The police arrived and arrested him.

Luke will never admit it, but he caught a lucky break: The police stopped him before he could have killed her and ended up with a murder charge.

Eventually, Luke caught several other breaks and was offered a negotiated plea: Guilty to burglary with domestic violence, guilty to strangulation and a “no contest” plea to coercion.

Luke had previous criminal convictions, including violent misconduct at Powell’s bookstore for which he was sentenced to anger awareness class. After attacking his ex-wife, Luke couldn’t get off with simply taking a refresher course in anger management. Under Oregon’s voter-approved Measure 11, he received a 30-month prison sentence.

Just how rough was life for Daniel R. Luke in Oregon’s prison system?

Harsh.

“It happens frequently … pears a long way from ripeness are served for several meals,” he wrote to Collette Peters, now chief of the state’s Department of Corrections.

Luke attributed the green, unripened pears to “incompetence or outright corruption.”

More inhumanity: “CD players will no longer be accepted for repair,” Luke complained in a letter posted on his blog, bunk34.wordpress.com (now inactive).

As a felon, Luke was not one to be pushed around:

“Lastly, Ms. Peters, please know that a copy of this letter has been sent to the Mercury, the Willamette Week, The Oregonian, The ACLU and my own personal attorney.”

Daniel Russell Luke is an Oregon classic.

In this state, we breed felons with a sense of entitlement. They know what excuses to invoke: Poverty, lousy schools, racism, classism, sexism, discrimination ad infinitum (new categories are constantly being discovered; gender confusion seems popular right now).

It’s not surprising Luke was outraged to find himself in prison. Even with the state’s supposedly tough Measure 11 requiring minimum-mandatory sentences for violent felonies, most criminals expect multiple second chances.

But now, back in the free world, it really had to hurt when Luke picked up the  alternative newspaper Willamette Week earlier this month and saw the cover story, “Spare the Jail, Spoil the Child?” 

It turns out that juvenile incarceration may be the best place for some juvenile offenders – especially those whose families either can’t help them or won’t help them (or, worse, drag them down).

This is not the kind of news that Oregon’s criminal class is used to hearing. They are used to being comforted with academic theories on why crime happens. They are accustomed to lining up for programs and services that are supposed to help them while they continue to enjoy personal freedom.

In Luke’s case, he responded with outrage.

“I’m going to dismantle this piece limb by limb. I don’t know about you, but I’d rather Oregon not be on the fast track to becoming the Mississippi of the West more than it already is,” he wrote on Willamette Week’s website.

It would never occur to Luke that he’s one of the reasons that Oregon could come to resemble a left-wing version of a Deep South state.

“Crime in just about all categories is at record lows. The only epidemic is the epidemic of ignorance and fear,” Luke wrote on Willamette Week’s website.

It would never occur to Luke that Measure 11 (and similar laws approved by voters in other states) is one of the reasons that many crime rates are lower. Not low – but lower.

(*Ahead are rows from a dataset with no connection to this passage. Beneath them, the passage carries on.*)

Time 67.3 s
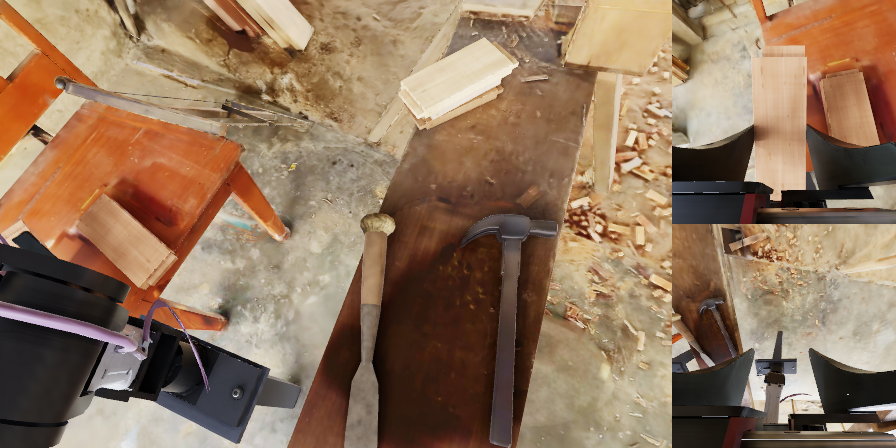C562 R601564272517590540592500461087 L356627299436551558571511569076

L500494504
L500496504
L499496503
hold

We have settled into a new normal where armed robberies and assaults may merit nothing more than a few graphs in news coverage. In some cases, not even a few graphs.

Just as career felons understand that an occasional jail or prison sentence is the price of doing business, ordinary citizens have come to accept a certain amount of crime. We adjust. Walk through any middle-class neighborhood in Portland, and count the Brinks or ADT security signs poking out of people’s lawns. The message to burglars: Go some place else.

For the most part, criminals still prey on those least able to defend themselves – the lower socio-economic classes and minorities. This is why NPR will produce an “in-depth” report on alleged debtor’s prisons targeting poor criminal defendants without bothering to mention the economic class of the victims involved. That would skew the story.

So Daniel R. Luke can take heart. He still has friends in the media.

What could be disheartening is if he analyzes the question posed by Willamette Week – “Spare the Jail, Spoil the Child?” – in the context of his own life.

Luke is now 44 years old. Based on the limited Multnomah County court records available, he was 37 years old when he was ordered to take the Level 2, Anger Awareness class for his misconduct at Powell’s bookstore. He was 41 when he broke into his ex-wife’s home and tried to strangle her. How did he spend his adolescence and his 20’s?

It seems unlikely that he was leading an upstanding, law-abiding life until he hit 37. How many second chances did he receive along the way?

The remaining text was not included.